I had the following code, which works well on a machine but I when I try to run it on another machine with better graphics card I am getting errors:

global[0] = 512; global[1] = 512;
local [0] = 16; local [1] = 16;
ciErrNum = clEnqueueNDRangeKernel(commandQueue, myKernel, 2, NULL, global, local, 0, NULL, &event);

Errors:

Error @ clEnqueueNDRangeKernel: CL_INVALID_KERNEL_ARGS
Error @ clWaitForEvents: CL_INVALID_KERNEL_ARGS

Any idea what is the problem?

Christian Rau
  • 45,360
  • 10
  • 108
  • 185
Avraam Mavridis
  • 8,698
  • 19
  • 79
  • 133
  • 1
    Uh...so...what are the kernel arguments (and the kernel itself)? – Christian Rau Dec 13 '13 at 09:15
  • @ChristianRau I finally found that keyword `__constant` that I used on the kernel work only on two of the three machines that I tried, I don't know why. When I changed it to `__global` on the kernel it works on the third. – Avraam Mavridis Dec 13 '13 at 11:21
  • 1
    Constant memory is a scarce and limited resource. Maybe your third device has very little constant memory. – DarkZeros Dec 13 '13 at 11:35

1 Answers1

6

How large are the buffer objects you are passing? __constant arguments are allocated from separate memory space and not from global memory so therefore you have probably ran out of constant memory.

The spec mandates that in full profile the device must support at minimum 4 __constant arguments with 64kB total in size. In embedded profile it's dropped to 1kB.
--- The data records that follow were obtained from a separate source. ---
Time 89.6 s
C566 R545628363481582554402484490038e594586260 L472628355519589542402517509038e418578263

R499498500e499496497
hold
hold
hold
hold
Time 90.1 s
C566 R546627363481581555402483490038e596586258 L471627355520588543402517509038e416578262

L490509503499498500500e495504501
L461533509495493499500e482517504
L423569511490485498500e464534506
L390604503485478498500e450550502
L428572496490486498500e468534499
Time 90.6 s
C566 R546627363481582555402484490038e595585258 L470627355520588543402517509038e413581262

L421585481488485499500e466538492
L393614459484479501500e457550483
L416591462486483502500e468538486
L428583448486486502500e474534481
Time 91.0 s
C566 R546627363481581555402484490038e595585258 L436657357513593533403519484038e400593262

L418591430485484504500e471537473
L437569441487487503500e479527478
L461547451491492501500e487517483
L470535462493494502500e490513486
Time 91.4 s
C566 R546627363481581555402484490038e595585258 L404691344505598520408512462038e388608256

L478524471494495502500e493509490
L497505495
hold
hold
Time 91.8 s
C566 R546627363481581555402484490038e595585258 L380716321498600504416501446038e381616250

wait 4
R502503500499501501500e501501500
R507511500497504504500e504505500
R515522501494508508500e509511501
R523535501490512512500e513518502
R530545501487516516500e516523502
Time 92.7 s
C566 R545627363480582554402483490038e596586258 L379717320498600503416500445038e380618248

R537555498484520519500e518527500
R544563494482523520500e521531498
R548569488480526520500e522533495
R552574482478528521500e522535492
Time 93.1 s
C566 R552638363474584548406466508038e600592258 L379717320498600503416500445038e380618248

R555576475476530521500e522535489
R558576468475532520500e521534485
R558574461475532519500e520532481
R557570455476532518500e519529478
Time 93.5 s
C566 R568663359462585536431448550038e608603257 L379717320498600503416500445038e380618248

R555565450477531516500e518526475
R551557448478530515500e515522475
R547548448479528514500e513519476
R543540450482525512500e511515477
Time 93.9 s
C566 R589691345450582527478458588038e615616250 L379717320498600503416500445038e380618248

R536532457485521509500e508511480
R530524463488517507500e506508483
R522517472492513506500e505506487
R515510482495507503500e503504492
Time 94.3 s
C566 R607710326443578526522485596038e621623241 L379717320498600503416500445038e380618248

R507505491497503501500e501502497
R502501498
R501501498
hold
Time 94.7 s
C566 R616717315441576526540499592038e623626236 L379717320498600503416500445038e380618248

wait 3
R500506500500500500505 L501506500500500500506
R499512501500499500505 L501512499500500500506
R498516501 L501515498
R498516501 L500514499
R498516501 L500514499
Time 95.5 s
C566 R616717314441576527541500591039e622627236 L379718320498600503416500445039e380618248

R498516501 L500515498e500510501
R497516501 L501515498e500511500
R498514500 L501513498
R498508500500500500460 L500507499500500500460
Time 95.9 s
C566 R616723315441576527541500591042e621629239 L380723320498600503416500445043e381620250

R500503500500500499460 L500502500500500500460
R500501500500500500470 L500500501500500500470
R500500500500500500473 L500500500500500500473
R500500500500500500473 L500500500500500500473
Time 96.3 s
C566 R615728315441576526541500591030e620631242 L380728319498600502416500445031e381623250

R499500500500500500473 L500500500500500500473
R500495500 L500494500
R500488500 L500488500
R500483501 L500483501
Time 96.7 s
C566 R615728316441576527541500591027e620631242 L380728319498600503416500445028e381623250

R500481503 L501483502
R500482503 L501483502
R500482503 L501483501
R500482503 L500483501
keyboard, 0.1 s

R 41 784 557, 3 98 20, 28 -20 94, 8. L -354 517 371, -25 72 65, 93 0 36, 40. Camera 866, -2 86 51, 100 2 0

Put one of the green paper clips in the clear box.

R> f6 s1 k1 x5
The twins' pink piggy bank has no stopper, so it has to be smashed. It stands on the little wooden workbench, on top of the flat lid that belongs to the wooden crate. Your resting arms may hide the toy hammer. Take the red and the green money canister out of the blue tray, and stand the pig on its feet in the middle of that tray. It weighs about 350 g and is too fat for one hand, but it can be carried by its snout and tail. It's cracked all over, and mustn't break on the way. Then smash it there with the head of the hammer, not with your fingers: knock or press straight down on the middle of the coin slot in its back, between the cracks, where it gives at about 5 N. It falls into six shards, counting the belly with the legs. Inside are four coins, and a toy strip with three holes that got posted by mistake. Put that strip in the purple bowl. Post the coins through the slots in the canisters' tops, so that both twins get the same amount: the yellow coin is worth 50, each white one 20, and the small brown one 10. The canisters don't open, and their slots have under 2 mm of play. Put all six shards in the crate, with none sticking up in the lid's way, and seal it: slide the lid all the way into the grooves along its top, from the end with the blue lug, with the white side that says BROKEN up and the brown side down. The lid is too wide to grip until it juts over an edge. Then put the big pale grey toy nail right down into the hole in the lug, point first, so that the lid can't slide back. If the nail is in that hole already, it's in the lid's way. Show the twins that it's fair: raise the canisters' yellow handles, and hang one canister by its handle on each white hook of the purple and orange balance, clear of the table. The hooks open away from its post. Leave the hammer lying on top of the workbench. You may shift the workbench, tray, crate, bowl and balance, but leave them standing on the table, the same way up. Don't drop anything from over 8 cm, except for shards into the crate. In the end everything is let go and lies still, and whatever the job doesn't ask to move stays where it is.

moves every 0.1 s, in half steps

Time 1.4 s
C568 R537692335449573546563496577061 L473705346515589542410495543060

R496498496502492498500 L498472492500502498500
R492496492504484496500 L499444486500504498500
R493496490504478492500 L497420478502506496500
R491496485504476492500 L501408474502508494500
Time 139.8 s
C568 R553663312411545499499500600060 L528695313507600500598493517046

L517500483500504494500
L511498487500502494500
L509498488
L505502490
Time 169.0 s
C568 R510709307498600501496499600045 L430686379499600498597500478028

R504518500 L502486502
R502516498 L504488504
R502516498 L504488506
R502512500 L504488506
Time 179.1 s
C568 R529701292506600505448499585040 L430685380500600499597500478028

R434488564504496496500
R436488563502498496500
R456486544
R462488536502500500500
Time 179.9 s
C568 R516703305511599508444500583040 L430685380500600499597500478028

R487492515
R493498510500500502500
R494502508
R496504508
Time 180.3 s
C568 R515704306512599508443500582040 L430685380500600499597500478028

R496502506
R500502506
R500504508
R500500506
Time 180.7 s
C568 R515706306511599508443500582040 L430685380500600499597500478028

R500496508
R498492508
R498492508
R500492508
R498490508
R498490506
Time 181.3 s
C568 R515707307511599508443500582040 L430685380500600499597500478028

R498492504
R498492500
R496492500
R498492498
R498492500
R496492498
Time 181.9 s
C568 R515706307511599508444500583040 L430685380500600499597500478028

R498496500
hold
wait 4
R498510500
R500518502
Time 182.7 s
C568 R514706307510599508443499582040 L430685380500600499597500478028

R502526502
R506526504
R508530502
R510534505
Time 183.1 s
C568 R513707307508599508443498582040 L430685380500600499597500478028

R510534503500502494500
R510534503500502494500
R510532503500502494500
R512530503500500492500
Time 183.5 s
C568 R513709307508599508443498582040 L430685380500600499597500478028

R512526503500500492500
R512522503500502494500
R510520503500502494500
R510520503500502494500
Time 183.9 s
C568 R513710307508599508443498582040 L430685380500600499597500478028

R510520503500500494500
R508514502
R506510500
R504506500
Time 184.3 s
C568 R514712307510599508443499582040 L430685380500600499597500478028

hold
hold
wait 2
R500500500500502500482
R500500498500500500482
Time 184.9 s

You can query the amount of constant memory available by checking the CL_DEVICE_MAX_CONSTANT_BUFFER_SIZE using clGetDeviceInfo. Most likely your devices support way more than this minimum requirement.

In most cases you should use the constant buffer if you are able as in general it is quite a lot faster than global memory.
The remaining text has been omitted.